For the purposes of analysis, you want the DAPI and GFP image for a given site to be loaded and processed together. Therefore, the DAPI and GFP image for a given site comprise an image set for that site.

What do I need as input?

The NamesAndTypes module receives the file list produced by the Images module. If you used the Metadata module to attach metadata to the images, this information is also received by NamesAndTypes and available for its use.

What do the settings mean?

In the above example, the NamesAndTypes module allows you to assign each of these channels a unique name, provided by you. All files of a given channel will be referred to by the chosen name within the pipeline, and the data exported by the pipeline will also be labeled according to this name. This simplifies the bookkeeping of your pipeline and results by making the input and output data more intuitive: a large number of images are referred to by a small collection of names, which are hopefully easier for you to recognize.

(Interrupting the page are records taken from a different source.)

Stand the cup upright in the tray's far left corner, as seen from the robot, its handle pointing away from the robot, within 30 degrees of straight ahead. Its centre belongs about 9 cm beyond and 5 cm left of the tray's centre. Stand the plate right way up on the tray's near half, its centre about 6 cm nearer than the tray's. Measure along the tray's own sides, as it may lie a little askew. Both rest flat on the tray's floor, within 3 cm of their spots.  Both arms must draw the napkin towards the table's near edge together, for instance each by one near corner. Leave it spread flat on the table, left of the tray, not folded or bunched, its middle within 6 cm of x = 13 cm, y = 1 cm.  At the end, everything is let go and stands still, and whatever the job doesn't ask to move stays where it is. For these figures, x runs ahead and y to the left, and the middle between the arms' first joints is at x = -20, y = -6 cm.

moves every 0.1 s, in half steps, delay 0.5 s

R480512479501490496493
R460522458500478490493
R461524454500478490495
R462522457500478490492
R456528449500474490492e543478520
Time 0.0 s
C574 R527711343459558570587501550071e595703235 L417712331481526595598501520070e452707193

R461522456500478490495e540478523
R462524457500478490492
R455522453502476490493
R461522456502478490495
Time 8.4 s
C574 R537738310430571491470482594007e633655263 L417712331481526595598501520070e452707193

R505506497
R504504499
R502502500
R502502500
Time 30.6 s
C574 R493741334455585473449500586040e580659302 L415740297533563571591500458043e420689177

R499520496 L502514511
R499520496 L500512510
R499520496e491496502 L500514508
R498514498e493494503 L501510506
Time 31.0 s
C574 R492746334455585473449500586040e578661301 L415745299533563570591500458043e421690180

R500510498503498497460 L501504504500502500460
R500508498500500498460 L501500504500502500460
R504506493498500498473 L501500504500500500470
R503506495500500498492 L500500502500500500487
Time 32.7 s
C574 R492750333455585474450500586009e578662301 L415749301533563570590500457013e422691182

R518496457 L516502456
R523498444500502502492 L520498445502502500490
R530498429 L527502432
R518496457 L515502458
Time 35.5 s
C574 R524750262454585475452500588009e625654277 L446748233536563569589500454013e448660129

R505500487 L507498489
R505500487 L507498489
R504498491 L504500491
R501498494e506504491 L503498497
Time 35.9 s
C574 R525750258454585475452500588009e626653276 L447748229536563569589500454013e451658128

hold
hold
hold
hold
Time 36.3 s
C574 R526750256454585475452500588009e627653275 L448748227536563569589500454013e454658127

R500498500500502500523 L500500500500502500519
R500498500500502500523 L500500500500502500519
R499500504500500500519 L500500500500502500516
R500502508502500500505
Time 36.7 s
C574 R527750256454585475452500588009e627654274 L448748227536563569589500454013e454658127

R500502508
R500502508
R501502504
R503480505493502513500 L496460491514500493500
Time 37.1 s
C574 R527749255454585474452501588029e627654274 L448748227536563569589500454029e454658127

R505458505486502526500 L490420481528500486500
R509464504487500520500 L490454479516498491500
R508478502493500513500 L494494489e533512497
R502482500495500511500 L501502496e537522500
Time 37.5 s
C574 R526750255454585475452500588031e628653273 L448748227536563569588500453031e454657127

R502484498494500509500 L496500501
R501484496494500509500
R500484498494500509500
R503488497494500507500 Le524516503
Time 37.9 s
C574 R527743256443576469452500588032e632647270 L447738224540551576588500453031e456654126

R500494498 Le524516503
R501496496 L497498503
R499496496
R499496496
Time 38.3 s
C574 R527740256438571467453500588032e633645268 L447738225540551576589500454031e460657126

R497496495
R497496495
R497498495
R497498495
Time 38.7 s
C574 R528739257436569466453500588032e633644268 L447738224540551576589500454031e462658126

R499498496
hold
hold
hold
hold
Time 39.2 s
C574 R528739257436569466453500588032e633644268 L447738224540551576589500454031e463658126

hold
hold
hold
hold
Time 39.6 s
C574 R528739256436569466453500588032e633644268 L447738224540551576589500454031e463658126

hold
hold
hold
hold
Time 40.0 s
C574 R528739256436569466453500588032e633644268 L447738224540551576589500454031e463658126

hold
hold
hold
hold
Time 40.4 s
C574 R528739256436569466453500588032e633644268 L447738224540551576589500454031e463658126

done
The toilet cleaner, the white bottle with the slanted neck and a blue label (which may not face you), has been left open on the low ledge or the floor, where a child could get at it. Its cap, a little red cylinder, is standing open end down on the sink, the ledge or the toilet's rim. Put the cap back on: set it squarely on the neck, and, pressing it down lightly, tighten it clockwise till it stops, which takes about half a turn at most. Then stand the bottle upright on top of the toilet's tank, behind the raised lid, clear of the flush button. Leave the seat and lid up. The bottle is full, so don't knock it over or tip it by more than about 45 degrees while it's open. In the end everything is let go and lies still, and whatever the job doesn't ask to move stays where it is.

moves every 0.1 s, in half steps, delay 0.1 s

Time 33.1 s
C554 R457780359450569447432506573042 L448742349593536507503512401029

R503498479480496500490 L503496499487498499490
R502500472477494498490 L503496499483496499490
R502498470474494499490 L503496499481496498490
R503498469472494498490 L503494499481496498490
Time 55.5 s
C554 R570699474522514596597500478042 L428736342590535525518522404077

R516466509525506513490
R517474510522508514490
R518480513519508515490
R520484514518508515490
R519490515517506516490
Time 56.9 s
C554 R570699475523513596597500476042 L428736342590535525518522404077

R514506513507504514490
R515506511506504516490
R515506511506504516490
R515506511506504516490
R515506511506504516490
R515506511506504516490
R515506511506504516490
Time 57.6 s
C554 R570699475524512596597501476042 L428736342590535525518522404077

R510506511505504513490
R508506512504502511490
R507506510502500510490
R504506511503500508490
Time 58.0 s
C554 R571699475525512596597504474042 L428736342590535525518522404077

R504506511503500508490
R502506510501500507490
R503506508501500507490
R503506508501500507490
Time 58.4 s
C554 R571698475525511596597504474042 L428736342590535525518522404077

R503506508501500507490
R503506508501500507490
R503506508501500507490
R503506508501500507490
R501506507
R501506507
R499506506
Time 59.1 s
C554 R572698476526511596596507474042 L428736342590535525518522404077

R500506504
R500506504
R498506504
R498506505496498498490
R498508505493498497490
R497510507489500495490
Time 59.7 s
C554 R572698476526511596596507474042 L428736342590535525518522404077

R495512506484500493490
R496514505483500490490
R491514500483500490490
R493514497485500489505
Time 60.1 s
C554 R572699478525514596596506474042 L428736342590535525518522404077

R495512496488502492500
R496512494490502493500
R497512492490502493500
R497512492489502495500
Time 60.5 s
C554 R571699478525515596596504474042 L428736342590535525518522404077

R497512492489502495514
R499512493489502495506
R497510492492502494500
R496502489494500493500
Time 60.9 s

The most common way to perform this assignment is by specifying the pattern in the filename which the channel(s) of interest have in common. This is done using user-defined rules in a similar manner to that of the Images module; other attributes of the file may also be used. If you have multiple channels, you then assign the relationship between channels. For example, in the case mentioned above, the DAPI and GFP images are named in such a way that it is apparent to the researcher which is which, e.g., "_w1" is contained in the file for the DAPI images, and "_w1" in the file name for the GFP images.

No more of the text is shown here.